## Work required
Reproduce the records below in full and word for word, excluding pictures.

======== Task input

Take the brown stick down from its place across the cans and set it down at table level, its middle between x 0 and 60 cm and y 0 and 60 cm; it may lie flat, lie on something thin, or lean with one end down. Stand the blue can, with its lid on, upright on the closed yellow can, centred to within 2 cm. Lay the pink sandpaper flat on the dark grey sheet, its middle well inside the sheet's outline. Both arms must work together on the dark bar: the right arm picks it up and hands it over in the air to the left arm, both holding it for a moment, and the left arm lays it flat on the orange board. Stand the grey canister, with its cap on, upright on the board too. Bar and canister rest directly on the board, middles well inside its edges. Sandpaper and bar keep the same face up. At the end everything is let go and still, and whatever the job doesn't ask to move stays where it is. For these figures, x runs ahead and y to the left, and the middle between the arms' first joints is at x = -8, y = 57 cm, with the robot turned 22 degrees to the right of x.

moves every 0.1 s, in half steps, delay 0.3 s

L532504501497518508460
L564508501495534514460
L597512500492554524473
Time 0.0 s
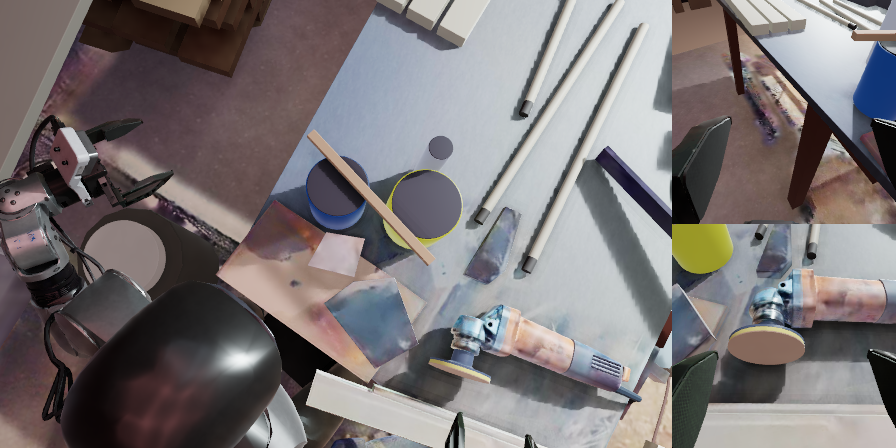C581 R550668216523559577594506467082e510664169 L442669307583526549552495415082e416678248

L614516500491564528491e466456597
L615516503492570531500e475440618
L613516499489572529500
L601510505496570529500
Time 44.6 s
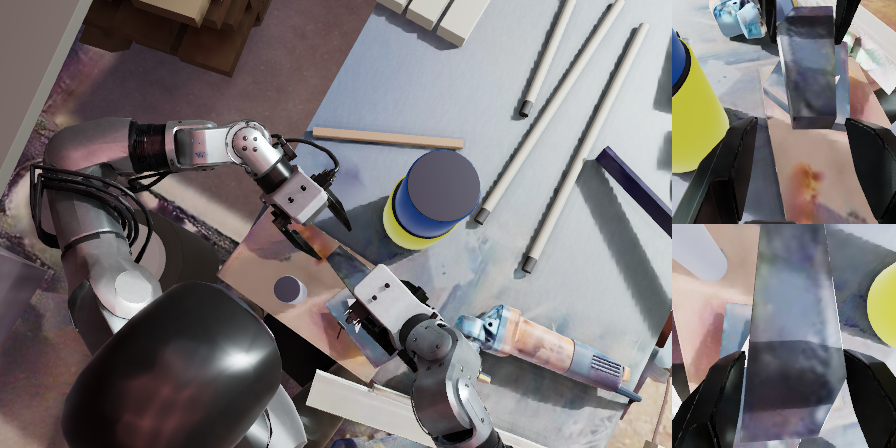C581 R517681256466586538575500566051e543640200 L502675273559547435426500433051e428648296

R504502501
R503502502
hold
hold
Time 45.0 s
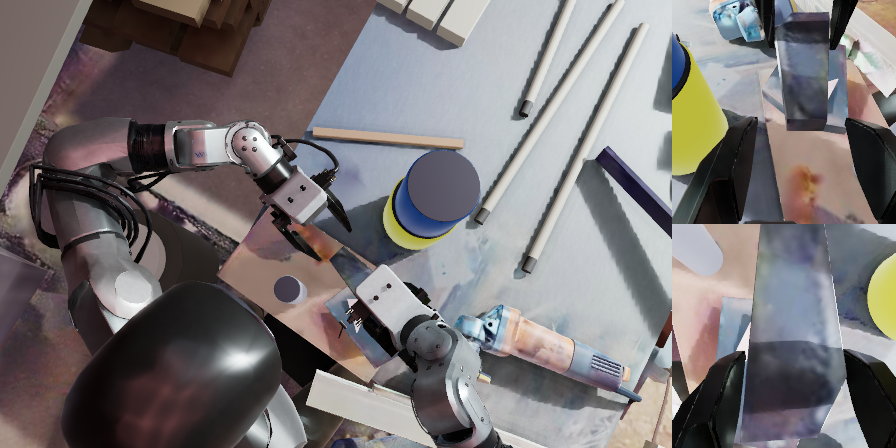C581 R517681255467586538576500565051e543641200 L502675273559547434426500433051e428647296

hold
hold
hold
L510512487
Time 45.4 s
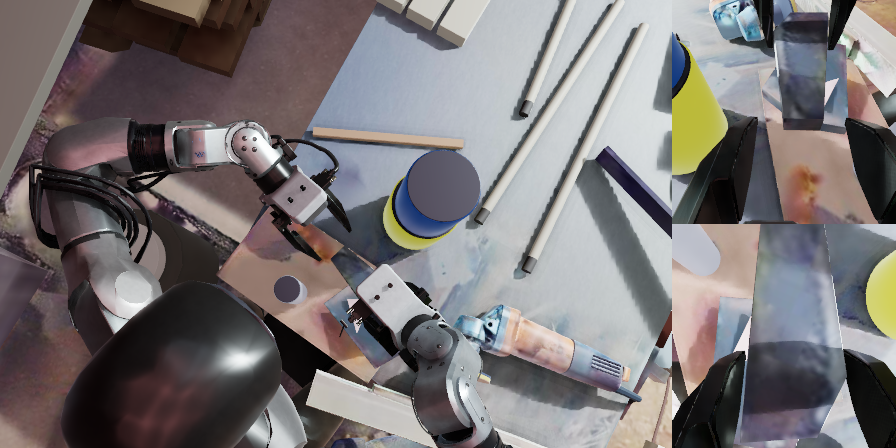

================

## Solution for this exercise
Take the brown stick down from its place across the cans and set it down at table level, its middle between x 0 and 60 cm and y 0 and 60 cm; it may lie flat, lie on something thin, or lean with one end down. Stand the blue can, with its lid on, upright on the closed yellow can, centred to within 2 cm. Lay the pink sandpaper flat on the dark grey sheet, its middle well inside the sheet's outline. Both arms must work together on the dark bar: the right arm picks it up and hands it over in the air to the left arm, both holding it for a moment, and the left arm lays it flat on the orange board. Stand the grey canister, with its cap on, upright on the board too. Bar and canister rest directly on the board, middles well inside its edges. Sandpaper and bar keep the same face up. At the end everything is let go and still, and whatever the job doesn't ask to move stays where it is. For these figures, x runs ahead and y to the left, and the middle between the arms' first joints is at x = -8, y = 57 cm, with the robot turned 22 degrees to the right of x.

moves every 0.1 s, in half steps, delay 0.3 s

L532504501497518508460
L564508501495534514460
L597512500492554524473
Time 0.0 s
C581 R550668216523559577594506467082e510664169 L442669307583526549552495415082e416678248

L614516500491564528491e466456597
L615516503492570531500e475440618
L613516499489572529500
L601510505496570529500
Time 44.6 s
C581 R517681256466586538575500566051e543640200 L502675273559547435426500433051e428648296

R504502501
R503502502
hold
hold
Time 45.0 s
C581 R517681255467586538576500565051e543641200 L502675273559547434426500433051e428647296

hold
hold
hold
L510512487
Time 45.4 s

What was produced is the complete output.